# Closed Loop Chilled Water System Pressure

Chilled water systems circulate chilled water in a closed loop from chillers to air handling units and fan coil units. I’ve always wondered how to decide the pressure rating of valves and fittings. So, I decided to find out the closed loop chilled water system pressure.

**Generally, most chilled water systems operate at a pressure of around 10-12 bar. Some chilled water systems work at more than 16 bar of pressure but they rarely exceed 20 bar. High pressure chilled water systems usually use heat exchangers to reduce the pressure below 20 bar.**

Components such as valves, fittings and cooling coils have a certain pressure rating. Typically, they are rated at either PN10, PN16, PN20 or PN25 which represent 10 bar, 16 bar, 20 bar and 25 bar respectively. The higher the pressure rating, the higher the initial cost.

Pressure Rating | Maximum Working Pressure |
---|---|

PN10 | 10 Bar |

PN16 | 16 Bar |

PN20 | 20 Bar |

PN25 | 25 Bar |

To know what pressure rating should be used, HVAC engineers often add the static pressure and the pump head to get the total pressure in a closed loop chilled water system.

But, is that the right way to calculate it?

To find out how to calculate the total pressure in a closed loop chilled water system, I spent many hours researching Hydronics and pipes and the relationship between flow and pressure. Furthermore, I’ve spoken to a few HVAC seniors to understand the principle behind flow and pressure.

## What is Pressure?

Pressure is the amount of force exerted on a surface. In a closed loop chilled water system, there are a few types of pressures that need to be accounted for when deciding the pressure rating of the equipment.

### Static Pressure

Static pressure is the pressure exerted on pipes, valves and fittings due to the weight of the column of water. Imagine a valve being pressed by the water above it. This pressure increases with the water height.
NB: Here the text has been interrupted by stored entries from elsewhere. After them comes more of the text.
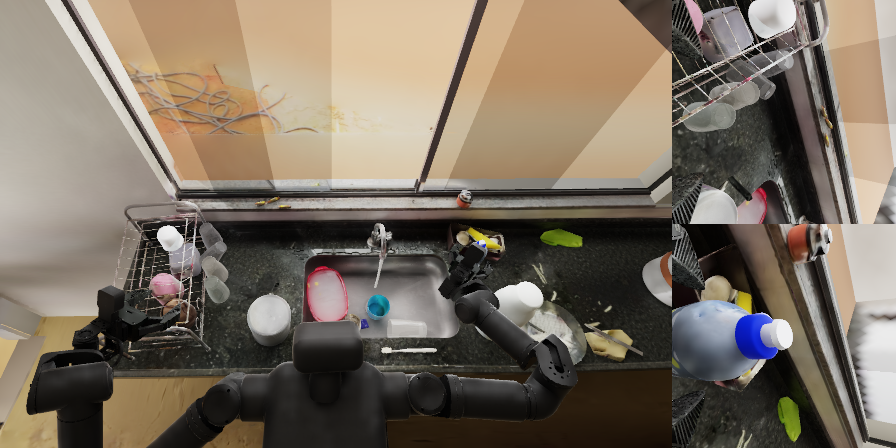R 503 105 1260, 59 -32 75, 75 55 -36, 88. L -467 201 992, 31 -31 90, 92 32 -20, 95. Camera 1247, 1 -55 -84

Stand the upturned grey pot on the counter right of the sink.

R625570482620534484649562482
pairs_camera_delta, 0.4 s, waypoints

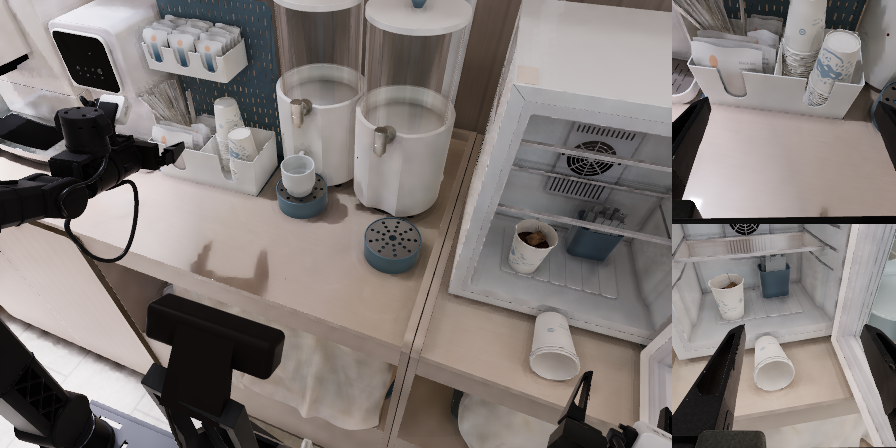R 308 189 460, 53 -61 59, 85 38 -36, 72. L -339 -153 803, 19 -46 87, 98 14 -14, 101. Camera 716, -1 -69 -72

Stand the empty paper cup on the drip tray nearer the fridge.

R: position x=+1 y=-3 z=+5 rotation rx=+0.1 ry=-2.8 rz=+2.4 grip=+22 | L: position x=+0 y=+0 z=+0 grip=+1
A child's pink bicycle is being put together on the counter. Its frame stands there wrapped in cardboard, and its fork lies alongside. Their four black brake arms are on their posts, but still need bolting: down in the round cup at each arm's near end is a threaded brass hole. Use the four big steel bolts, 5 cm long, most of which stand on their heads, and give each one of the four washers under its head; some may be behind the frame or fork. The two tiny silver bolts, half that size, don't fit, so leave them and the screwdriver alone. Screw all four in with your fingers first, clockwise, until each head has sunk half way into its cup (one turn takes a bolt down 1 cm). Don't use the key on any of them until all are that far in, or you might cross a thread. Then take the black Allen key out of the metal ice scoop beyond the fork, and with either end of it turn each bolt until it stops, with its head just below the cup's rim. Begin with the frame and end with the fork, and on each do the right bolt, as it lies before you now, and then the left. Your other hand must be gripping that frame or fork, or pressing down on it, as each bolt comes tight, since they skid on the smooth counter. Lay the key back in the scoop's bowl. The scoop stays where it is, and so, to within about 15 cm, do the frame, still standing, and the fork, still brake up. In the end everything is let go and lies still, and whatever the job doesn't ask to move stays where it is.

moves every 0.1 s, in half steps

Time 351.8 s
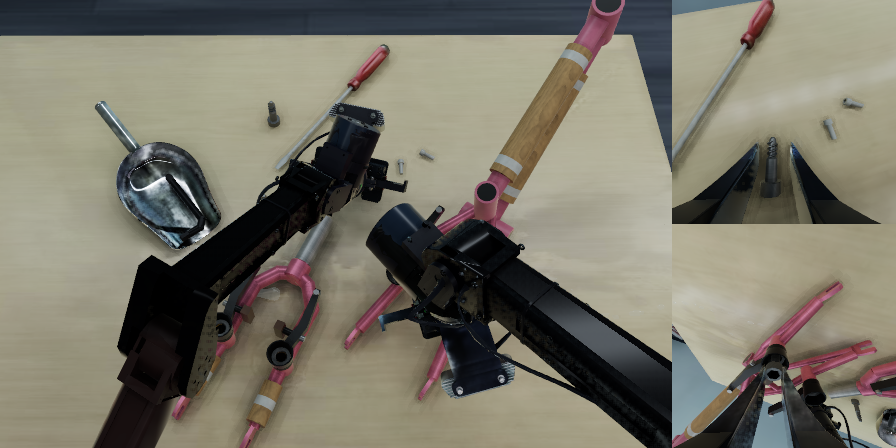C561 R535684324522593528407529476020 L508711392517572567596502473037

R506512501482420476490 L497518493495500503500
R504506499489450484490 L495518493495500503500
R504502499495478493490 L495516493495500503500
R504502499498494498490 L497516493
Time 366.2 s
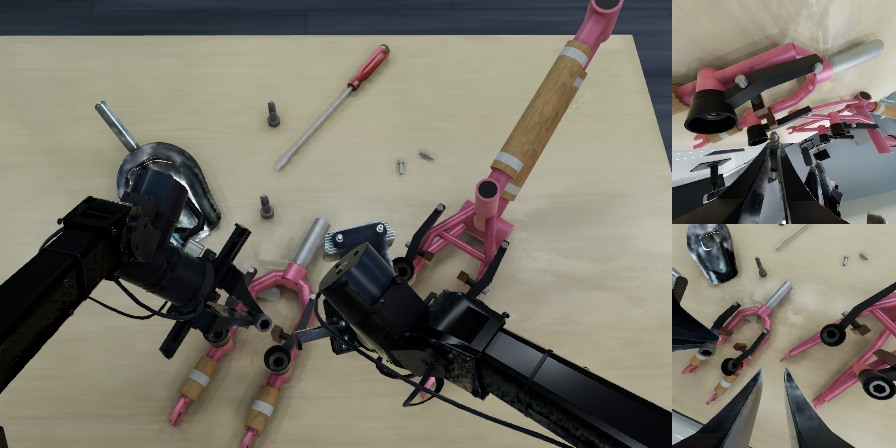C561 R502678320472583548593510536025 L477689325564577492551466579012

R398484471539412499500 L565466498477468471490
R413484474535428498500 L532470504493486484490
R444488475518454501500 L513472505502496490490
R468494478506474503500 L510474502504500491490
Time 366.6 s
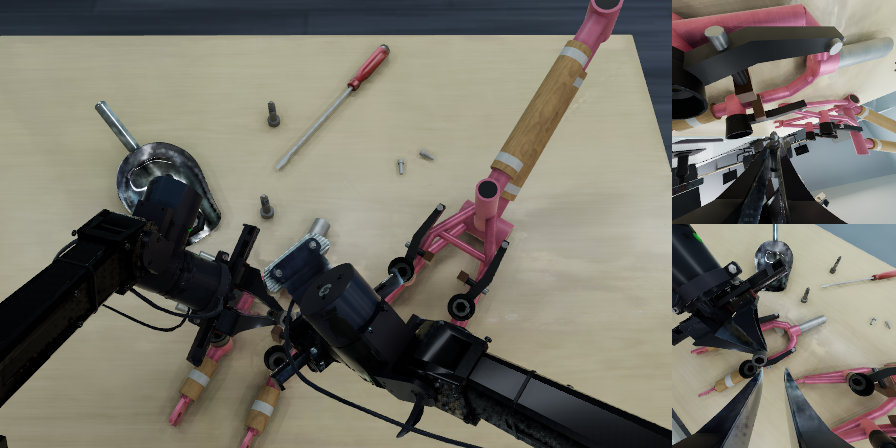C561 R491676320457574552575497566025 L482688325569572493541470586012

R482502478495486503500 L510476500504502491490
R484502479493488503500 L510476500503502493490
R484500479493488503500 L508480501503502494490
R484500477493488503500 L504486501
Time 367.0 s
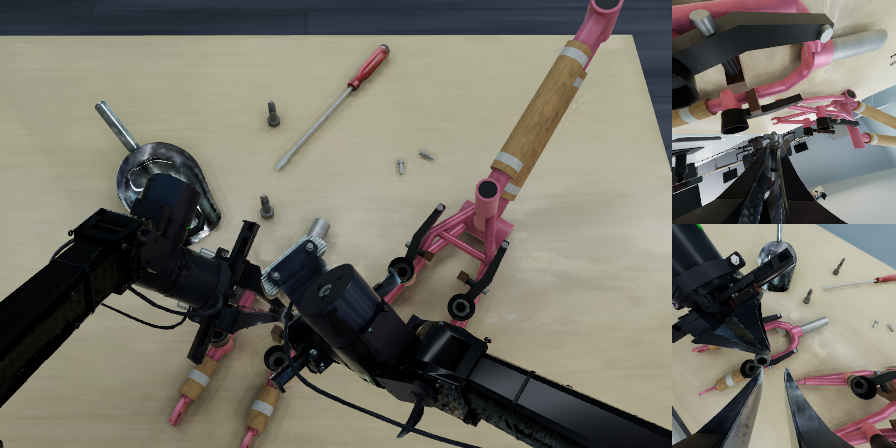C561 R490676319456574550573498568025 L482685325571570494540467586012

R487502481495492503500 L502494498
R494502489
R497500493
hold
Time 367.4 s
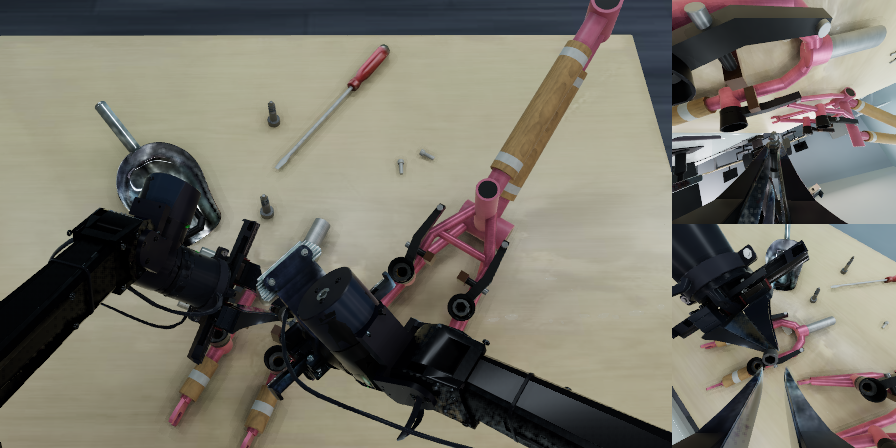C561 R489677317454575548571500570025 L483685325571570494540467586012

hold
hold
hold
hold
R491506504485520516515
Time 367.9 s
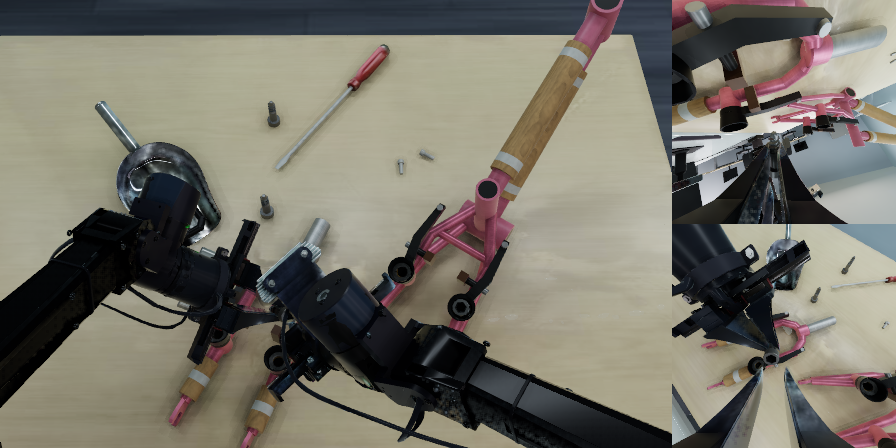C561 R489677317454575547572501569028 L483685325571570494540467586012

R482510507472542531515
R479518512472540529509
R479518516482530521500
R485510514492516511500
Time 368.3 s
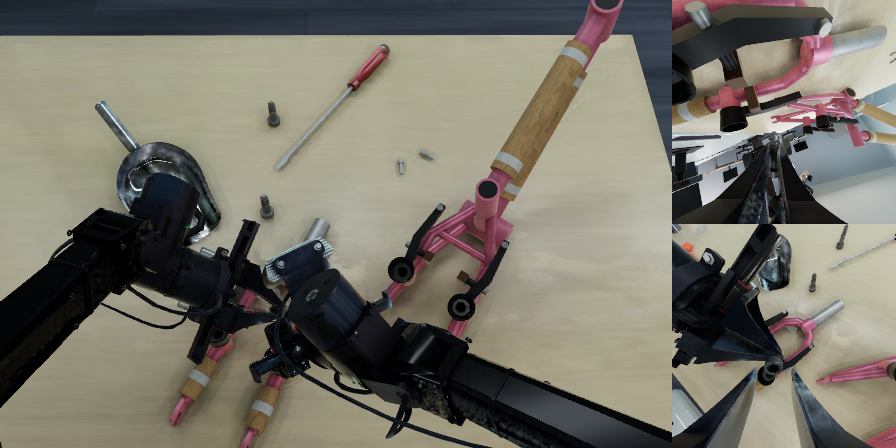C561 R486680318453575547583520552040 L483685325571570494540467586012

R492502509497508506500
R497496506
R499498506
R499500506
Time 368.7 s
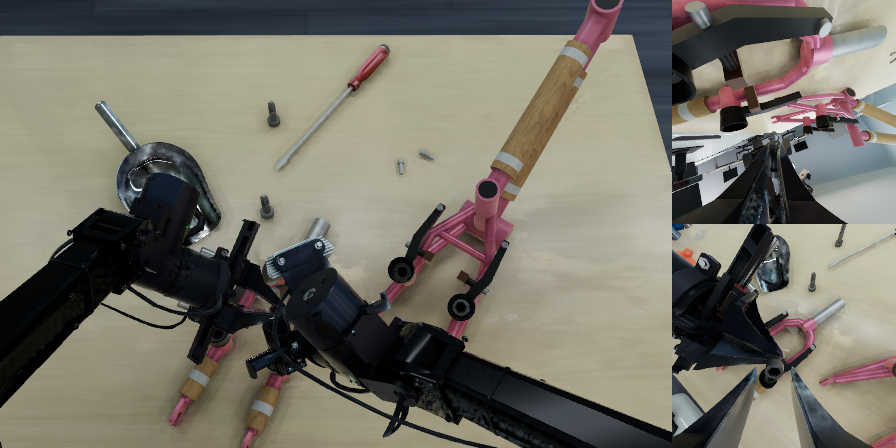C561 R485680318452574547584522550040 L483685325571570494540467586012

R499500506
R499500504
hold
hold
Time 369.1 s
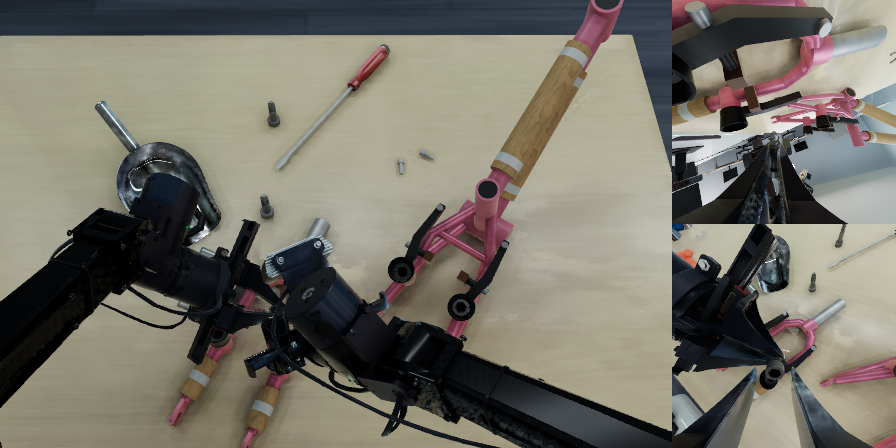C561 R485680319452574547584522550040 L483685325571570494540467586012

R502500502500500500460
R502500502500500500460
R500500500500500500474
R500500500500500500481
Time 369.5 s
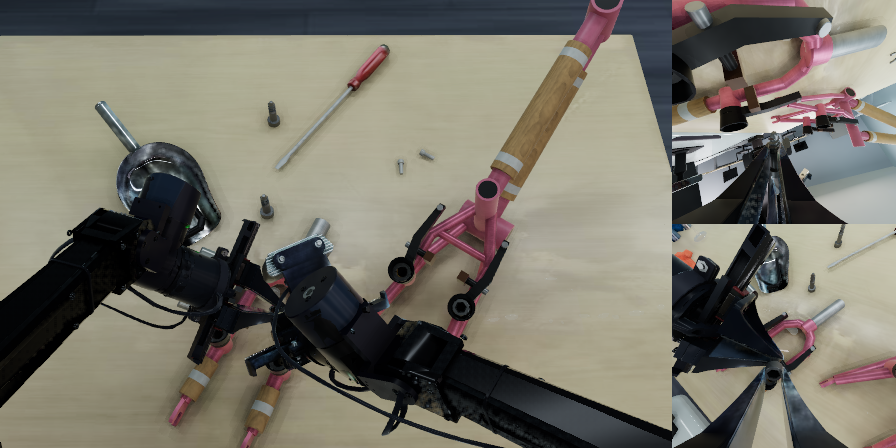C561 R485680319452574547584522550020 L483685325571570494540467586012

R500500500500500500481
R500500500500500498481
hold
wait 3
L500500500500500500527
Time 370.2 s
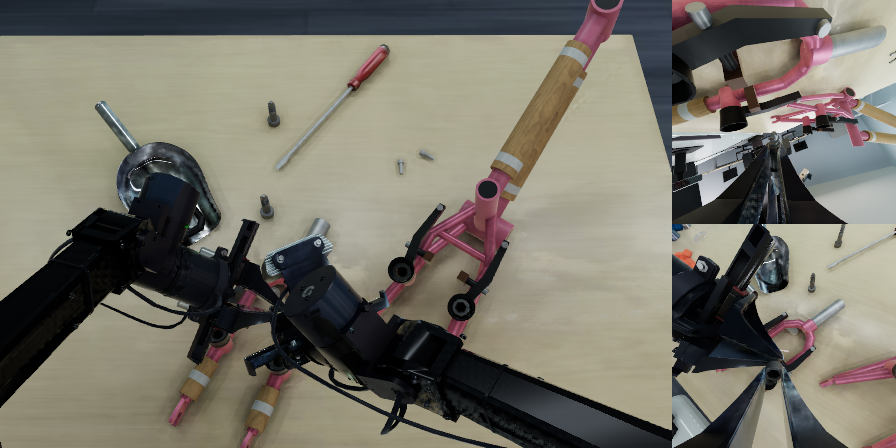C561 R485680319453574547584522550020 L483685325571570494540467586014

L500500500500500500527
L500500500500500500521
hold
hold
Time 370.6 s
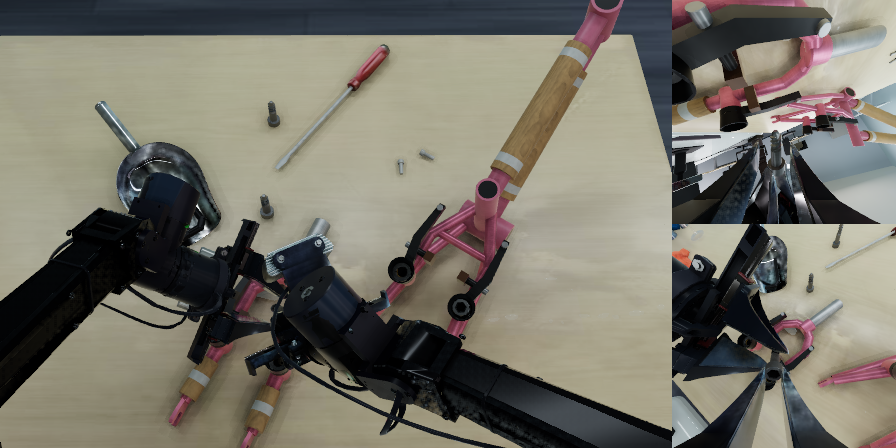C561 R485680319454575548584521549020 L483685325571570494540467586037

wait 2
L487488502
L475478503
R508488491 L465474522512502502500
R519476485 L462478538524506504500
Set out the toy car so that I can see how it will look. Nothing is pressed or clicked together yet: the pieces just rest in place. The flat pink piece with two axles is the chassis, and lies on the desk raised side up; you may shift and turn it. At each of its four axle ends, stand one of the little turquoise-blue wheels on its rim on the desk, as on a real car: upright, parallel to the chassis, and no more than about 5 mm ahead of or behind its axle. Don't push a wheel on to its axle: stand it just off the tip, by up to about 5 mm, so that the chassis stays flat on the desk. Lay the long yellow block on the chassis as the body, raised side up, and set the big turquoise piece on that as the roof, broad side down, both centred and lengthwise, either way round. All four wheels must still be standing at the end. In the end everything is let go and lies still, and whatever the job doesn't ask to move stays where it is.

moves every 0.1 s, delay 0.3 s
The formula used to calculate static pressure is:

*P _{s} = ρgh*

*where,P _{s} = Static pressure, Paρ = Density of water, 997 kg/m^{3}g = Gravity, 9.81 m/s^{2}h = Height, m*

### Dynamic Pressure

When a valve is opened halfway, its shaft blocks some of the chilled water. This additional pressure exerted on the shaft is called dynamic pressure.

The formula used to calculate dynamic pressure is:

*P _{d} = 0.5ρv^{2}*

*where,P _{d} = Dynamic pressure, Paρ = Density of water, 997 kg/m^{3}v = Water velocity, m/s*

Since water velocity is involved, dynamic pressure only occurs when the chilled water is moving. However, if the shaft of the valve gives away and flows together with the chilled water at the same velocity, the dynamic pressure is zero.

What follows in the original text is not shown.